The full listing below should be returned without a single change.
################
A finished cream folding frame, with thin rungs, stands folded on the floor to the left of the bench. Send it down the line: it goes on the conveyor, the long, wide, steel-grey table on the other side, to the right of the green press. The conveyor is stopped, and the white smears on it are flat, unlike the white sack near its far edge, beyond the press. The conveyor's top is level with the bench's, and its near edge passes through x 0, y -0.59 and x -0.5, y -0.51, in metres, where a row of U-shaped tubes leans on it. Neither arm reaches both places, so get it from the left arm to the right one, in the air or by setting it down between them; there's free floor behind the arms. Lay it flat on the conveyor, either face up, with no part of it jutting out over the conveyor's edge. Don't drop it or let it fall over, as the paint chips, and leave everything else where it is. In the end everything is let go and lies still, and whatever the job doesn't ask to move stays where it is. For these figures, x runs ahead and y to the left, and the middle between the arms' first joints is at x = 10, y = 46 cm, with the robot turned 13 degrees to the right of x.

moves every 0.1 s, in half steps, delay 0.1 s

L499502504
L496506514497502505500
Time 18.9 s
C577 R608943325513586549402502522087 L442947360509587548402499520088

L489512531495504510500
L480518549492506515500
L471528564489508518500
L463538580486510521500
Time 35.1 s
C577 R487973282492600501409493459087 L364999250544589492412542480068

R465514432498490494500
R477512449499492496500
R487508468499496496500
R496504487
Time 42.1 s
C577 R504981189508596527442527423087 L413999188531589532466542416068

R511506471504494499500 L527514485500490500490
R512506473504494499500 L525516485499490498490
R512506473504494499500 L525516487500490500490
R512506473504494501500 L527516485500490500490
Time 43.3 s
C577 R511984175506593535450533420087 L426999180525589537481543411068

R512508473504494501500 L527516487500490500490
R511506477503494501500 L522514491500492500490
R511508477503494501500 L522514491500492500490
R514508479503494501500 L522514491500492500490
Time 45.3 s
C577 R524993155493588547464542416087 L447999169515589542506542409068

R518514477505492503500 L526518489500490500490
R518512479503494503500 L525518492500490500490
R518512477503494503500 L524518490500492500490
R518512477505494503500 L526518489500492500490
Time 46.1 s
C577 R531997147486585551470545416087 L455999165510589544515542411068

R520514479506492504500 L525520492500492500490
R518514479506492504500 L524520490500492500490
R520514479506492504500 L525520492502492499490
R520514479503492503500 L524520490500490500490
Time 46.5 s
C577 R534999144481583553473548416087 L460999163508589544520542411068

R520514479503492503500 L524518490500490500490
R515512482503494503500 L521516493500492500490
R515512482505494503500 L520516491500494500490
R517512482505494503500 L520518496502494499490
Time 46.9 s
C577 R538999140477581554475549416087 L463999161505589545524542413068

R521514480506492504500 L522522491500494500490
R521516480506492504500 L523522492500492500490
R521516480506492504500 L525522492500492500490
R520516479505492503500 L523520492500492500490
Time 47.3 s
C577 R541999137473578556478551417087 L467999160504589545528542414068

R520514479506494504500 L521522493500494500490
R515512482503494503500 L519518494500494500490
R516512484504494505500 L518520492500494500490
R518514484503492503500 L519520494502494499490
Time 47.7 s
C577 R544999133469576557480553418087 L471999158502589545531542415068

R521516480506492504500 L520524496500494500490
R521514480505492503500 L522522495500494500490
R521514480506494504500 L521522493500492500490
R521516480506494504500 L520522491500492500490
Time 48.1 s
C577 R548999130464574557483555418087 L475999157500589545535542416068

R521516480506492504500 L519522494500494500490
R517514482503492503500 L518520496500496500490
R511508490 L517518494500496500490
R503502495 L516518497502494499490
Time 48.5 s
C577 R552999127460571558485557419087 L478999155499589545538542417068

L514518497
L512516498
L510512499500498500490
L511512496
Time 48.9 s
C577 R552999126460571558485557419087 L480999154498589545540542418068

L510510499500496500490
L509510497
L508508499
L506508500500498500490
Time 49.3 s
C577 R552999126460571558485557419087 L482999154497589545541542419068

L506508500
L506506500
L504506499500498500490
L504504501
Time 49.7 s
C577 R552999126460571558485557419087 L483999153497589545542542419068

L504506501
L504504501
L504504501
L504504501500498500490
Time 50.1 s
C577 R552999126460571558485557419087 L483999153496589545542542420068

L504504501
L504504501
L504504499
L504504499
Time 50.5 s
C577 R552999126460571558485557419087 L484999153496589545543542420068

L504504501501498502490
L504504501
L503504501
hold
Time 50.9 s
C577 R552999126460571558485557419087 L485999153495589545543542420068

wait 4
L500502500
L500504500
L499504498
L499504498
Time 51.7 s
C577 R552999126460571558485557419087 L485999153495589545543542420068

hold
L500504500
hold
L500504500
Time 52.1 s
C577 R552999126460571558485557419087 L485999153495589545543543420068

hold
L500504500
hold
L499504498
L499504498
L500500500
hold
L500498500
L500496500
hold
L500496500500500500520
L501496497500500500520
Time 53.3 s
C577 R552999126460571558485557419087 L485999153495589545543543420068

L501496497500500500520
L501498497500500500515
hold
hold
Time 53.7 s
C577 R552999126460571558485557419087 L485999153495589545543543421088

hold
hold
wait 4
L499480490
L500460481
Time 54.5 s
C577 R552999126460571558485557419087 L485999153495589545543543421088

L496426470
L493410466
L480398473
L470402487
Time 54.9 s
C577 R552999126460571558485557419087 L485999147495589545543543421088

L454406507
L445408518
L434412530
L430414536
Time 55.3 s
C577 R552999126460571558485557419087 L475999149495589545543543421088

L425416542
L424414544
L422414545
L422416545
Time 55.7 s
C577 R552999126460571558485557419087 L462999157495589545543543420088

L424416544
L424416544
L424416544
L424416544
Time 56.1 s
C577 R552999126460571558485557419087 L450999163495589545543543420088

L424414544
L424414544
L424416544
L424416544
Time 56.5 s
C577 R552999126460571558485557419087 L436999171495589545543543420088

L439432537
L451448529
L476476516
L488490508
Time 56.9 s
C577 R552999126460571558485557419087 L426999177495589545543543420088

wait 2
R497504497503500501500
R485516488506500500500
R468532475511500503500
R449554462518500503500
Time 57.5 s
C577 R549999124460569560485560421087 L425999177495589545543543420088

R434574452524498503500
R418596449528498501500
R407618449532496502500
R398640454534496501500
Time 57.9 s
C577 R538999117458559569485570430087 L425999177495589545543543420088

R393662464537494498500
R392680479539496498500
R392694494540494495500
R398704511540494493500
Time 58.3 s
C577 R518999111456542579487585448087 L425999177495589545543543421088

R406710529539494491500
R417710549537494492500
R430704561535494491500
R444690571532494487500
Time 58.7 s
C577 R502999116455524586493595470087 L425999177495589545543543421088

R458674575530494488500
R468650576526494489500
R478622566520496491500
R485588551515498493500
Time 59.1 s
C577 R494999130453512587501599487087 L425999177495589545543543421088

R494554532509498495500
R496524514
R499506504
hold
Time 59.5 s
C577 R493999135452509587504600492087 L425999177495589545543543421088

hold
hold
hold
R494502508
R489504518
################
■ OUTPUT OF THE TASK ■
A finished cream folding frame, with thin rungs, stands folded on the floor to the left of the bench. Send it down the line: it goes on the conveyor, the long, wide, steel-grey table on the other side, to the right of the green press. The conveyor is stopped, and the white smears on it are flat, unlike the white sack near its far edge, beyond the press. The conveyor's top is level with the bench's, and its near edge passes through x 0, y -0.59 and x -0.5, y -0.51, in metres, where a row of U-shaped tubes leans on it. Neither arm reaches both places, so get it from the left arm to the right one, in the air or by setting it down between them; there's free floor behind the arms. Lay it flat on the conveyor, either face up, with no part of it jutting out over the conveyor's edge. Don't drop it or let it fall over, as the paint chips, and leave everything else where it is. In the end everything is let go and lies still, and whatever the job doesn't ask to move stays where it is. For these figures, x runs ahead and y to the left, and the middle between the arms' first joints is at x = 10, y = 46 cm, with the robot turned 13 degrees to the right of x.

moves every 0.1 s, in half steps, delay 0.1 s

L499502504
L496506514497502505500
Time 18.9 s
C577 R608943325513586549402502522087 L442947360509587548402499520088

L489512531495504510500
L480518549492506515500
L471528564489508518500
L463538580486510521500
Time 35.1 s
C577 R487973282492600501409493459087 L364999250544589492412542480068

R465514432498490494500
R477512449499492496500
R487508468499496496500
R496504487
Time 42.1 s
C577 R504981189508596527442527423087 L413999188531589532466542416068

R511506471504494499500 L527514485500490500490
R512506473504494499500 L525516485499490498490
R512506473504494499500 L525516487500490500490
R512506473504494501500 L527516485500490500490
Time 43.3 s
C577 R511984175506593535450533420087 L426999180525589537481543411068

R512508473504494501500 L527516487500490500490
R511506477503494501500 L522514491500492500490
R511508477503494501500 L522514491500492500490
R514508479503494501500 L522514491500492500490
Time 45.3 s
C577 R524993155493588547464542416087 L447999169515589542506542409068

R518514477505492503500 L526518489500490500490
R518512479503494503500 L525518492500490500490
R518512477503494503500 L524518490500492500490
R518512477505494503500 L526518489500492500490
Time 46.1 s
C577 R531997147486585551470545416087 L455999165510589544515542411068

R520514479506492504500 L525520492500492500490
R518514479506492504500 L524520490500492500490
R520514479506492504500 L525520492502492499490
R520514479503492503500 L524520490500490500490
Time 46.5 s
C577 R534999144481583553473548416087 L460999163508589544520542411068

R520514479503492503500 L524518490500490500490
R515512482503494503500 L521516493500492500490
R515512482505494503500 L520516491500494500490
R517512482505494503500 L520518496502494499490
Time 46.9 s
C577 R538999140477581554475549416087 L463999161505589545524542413068

R521514480506492504500 L522522491500494500490
R521516480506492504500 L523522492500492500490
R521516480506492504500 L525522492500492500490
R520516479505492503500 L523520492500492500490
Time 47.3 s
C577 R541999137473578556478551417087 L467999160504589545528542414068

R520514479506494504500 L521522493500494500490
R515512482503494503500 L519518494500494500490
R516512484504494505500 L518520492500494500490
R518514484503492503500 L519520494502494499490
Time 47.7 s
C577 R544999133469576557480553418087 L471999158502589545531542415068

R521516480506492504500 L520524496500494500490
R521514480505492503500 L522522495500494500490
R521514480506494504500 L521522493500492500490
R521516480506494504500 L520522491500492500490
Time 48.1 s
C577 R548999130464574557483555418087 L475999157500589545535542416068

R521516480506492504500 L519522494500494500490
R517514482503492503500 L518520496500496500490
R511508490 L517518494500496500490
R503502495 L516518497502494499490
Time 48.5 s
C577 R552999127460571558485557419087 L478999155499589545538542417068

L514518497
L512516498
L510512499500498500490
L511512496
Time 48.9 s
C577 R552999126460571558485557419087 L480999154498589545540542418068

L510510499500496500490
L509510497
L508508499
L506508500500498500490
Time 49.3 s
C577 R552999126460571558485557419087 L482999154497589545541542419068

L506508500
L506506500
L504506499500498500490
L504504501
Time 49.7 s
C577 R552999126460571558485557419087 L483999153497589545542542419068

L504506501
L504504501
L504504501
L504504501500498500490
Time 50.1 s
C577 R552999126460571558485557419087 L483999153496589545542542420068

L504504501
L504504501
L504504499
L504504499
Time 50.5 s
C577 R552999126460571558485557419087 L484999153496589545543542420068

L504504501501498502490
L504504501
L503504501
hold
Time 50.9 s
C577 R552999126460571558485557419087 L485999153495589545543542420068

wait 4
L500502500
L500504500
L499504498
L499504498
Time 51.7 s
C577 R552999126460571558485557419087 L485999153495589545543542420068

hold
L500504500
hold
L500504500
Time 52.1 s
C577 R552999126460571558485557419087 L485999153495589545543543420068

hold
L500504500
hold
L499504498
L499504498
L500500500
hold
L500498500
L500496500
hold
L500496500500500500520
L501496497500500500520
Time 53.3 s
C577 R552999126460571558485557419087 L485999153495589545543543420068

L501496497500500500520
L501498497500500500515
hold
hold
Time 53.7 s
C577 R552999126460571558485557419087 L485999153495589545543543421088

hold
hold
wait 4
L499480490
L500460481
Time 54.5 s
C577 R552999126460571558485557419087 L485999153495589545543543421088

L496426470
L493410466
L480398473
L470402487
Time 54.9 s
C577 R552999126460571558485557419087 L485999147495589545543543421088

L454406507
L445408518
L434412530
L430414536
Time 55.3 s
C577 R552999126460571558485557419087 L475999149495589545543543421088

L425416542
L424414544
L422414545
L422416545
Time 55.7 s
C577 R552999126460571558485557419087 L462999157495589545543543420088

L424416544
L424416544
L424416544
L424416544
Time 56.1 s
C577 R552999126460571558485557419087 L450999163495589545543543420088

L424414544
L424414544
L424416544
L424416544
Time 56.5 s
C577 R552999126460571558485557419087 L436999171495589545543543420088

L439432537
L451448529
L476476516
L488490508
Time 56.9 s
C577 R552999126460571558485557419087 L426999177495589545543543420088

wait 2
R497504497503500501500
R485516488506500500500
R468532475511500503500
R449554462518500503500
Time 57.5 s
C577 R549999124460569560485560421087 L425999177495589545543543420088

R434574452524498503500
R418596449528498501500
R407618449532496502500
R398640454534496501500
Time 57.9 s
C577 R538999117458559569485570430087 L425999177495589545543543420088

R393662464537494498500
R392680479539496498500
R392694494540494495500
R398704511540494493500
Time 58.3 s
C577 R518999111456542579487585448087 L425999177495589545543543421088

R406710529539494491500
R417710549537494492500
R430704561535494491500
R444690571532494487500
Time 58.7 s
C577 R502999116455524586493595470087 L425999177495589545543543421088

R458674575530494488500
R468650576526494489500
R478622566520496491500
R485588551515498493500
Time 59.1 s
C577 R494999130453512587501599487087 L425999177495589545543543421088

R494554532509498495500
R496524514
R499506504
hold
Time 59.5 s
C577 R493999135452509587504600492087 L425999177495589545543543421088

hold
hold
hold
R494502508
R489504518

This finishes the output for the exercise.